Go-Jek, which closed a $1.5 billion funding round in February, says it intends to spend $500 million on its international expansion.

However, Go-Jek will not at this stage be offering its full range of services outside Indonesia. The company has made a heavy push into fintech and payments in Indonesia, including the purchase of three companies in December. It is sticking to its ride-hailing roots as it expands, at a time when both homegrown companies including Grab and China's expansive fintech players are seeking their share of Southeast Asia's digital wallet.

"We have been considering international expansion for a long time and wanted to make sure that we initiate a plan when we’re in the strongest possible position to do so," said Andre Soelistyo, Go-Jek's president.

“Our most recent funding saw the addition of a significant number of strategic investors both Indonesian and global. We are therefore confident that we have the support needed to take one of the most amazing growth stories in the world from being an Indonesian phenomenon to a regional one.”

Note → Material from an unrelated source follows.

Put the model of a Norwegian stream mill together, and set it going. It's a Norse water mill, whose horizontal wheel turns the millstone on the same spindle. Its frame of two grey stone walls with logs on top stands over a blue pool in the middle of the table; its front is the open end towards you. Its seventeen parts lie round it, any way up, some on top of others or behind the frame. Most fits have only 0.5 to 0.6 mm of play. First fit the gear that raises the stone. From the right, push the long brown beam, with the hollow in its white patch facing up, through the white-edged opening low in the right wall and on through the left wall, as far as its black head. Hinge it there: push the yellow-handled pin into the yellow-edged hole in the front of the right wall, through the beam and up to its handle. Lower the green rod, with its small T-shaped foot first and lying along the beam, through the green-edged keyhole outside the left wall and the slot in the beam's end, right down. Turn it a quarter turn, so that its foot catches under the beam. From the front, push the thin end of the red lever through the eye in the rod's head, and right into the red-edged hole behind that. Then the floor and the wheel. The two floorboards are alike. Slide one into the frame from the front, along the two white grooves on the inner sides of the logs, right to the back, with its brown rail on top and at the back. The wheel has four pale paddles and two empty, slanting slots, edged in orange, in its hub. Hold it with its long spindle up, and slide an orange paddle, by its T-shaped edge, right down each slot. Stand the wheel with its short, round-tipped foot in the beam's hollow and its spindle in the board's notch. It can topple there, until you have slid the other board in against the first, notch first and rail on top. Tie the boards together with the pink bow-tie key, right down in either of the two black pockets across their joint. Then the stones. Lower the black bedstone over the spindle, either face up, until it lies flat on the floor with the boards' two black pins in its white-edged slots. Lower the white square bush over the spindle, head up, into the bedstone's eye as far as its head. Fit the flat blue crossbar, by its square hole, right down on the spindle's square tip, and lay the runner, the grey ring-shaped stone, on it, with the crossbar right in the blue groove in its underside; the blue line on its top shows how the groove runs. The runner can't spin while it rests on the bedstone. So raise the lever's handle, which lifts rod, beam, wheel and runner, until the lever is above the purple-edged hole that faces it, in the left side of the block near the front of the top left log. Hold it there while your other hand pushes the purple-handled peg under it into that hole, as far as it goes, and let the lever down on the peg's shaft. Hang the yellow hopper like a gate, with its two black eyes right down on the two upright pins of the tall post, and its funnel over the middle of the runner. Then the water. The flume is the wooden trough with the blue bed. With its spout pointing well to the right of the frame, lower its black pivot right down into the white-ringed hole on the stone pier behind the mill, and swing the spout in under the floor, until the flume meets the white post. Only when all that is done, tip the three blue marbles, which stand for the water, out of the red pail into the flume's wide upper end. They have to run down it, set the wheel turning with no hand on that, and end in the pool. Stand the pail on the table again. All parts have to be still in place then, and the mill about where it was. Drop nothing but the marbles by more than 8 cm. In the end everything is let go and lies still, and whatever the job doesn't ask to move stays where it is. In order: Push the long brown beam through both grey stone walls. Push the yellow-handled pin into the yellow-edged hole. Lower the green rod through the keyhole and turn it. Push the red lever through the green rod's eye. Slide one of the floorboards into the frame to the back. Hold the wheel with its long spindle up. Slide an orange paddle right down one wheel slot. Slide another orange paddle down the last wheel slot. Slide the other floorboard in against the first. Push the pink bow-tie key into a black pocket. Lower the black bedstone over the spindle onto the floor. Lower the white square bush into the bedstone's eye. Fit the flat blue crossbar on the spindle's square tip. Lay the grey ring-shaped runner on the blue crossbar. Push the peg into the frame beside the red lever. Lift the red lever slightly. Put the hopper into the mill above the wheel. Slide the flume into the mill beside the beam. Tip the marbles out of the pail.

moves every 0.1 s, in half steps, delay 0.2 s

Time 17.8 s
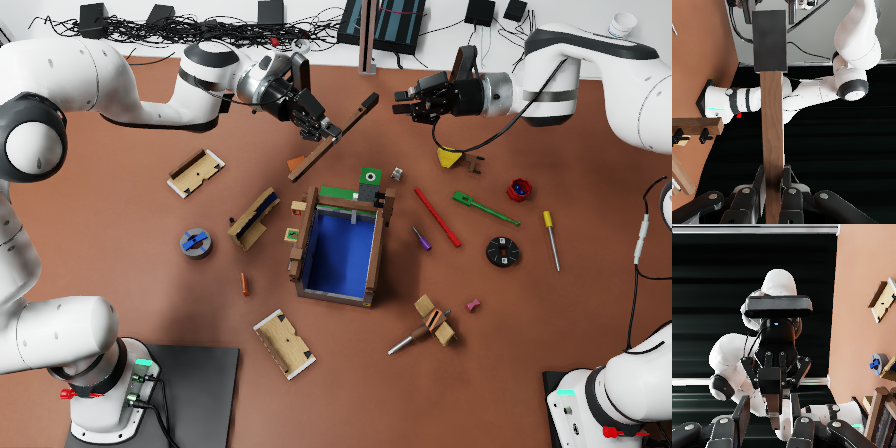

The most recent funding round saw the likes of Astra International, Google, JD.com, Meituan, Tencent and Singapore state investor Temasek back Go-Jek, according to the press release announcing the expansion.

Investors will now want to keep an eye not just on how Go-Jek is received in its new territories and who its new partners will be, but also its impact on Grab. As regulators continue to scrutinise the merger with Uber, one question is – will the arrival of a competitor make that deal more palatable to the authorities?

"As to whether Go-Jek’s announcement will alleviate the regulatory pressure on Grab, it depends on the metrics used by the different countries’ regulators," said analyst Corrine Png, founder and CEO of Crucial Perspectives. 

"If regulators can be satisfied by simply having the presence of two ride-hailing giants (Go-Jek and Grab) in their respective countries then Grab’s regulatory problems are over. But if regulators are looking at metrics such as market share levels or comparing commuter fares before and after the Grab-Uber deal then it is likely that these regulatory probes will require much more time to conclude."

Meanwhile in another sign of the growing internationalisation of the sharing economy, Chinese bike-sharing giant Mobike announced its first venture into India, launching its services in the city of Pune.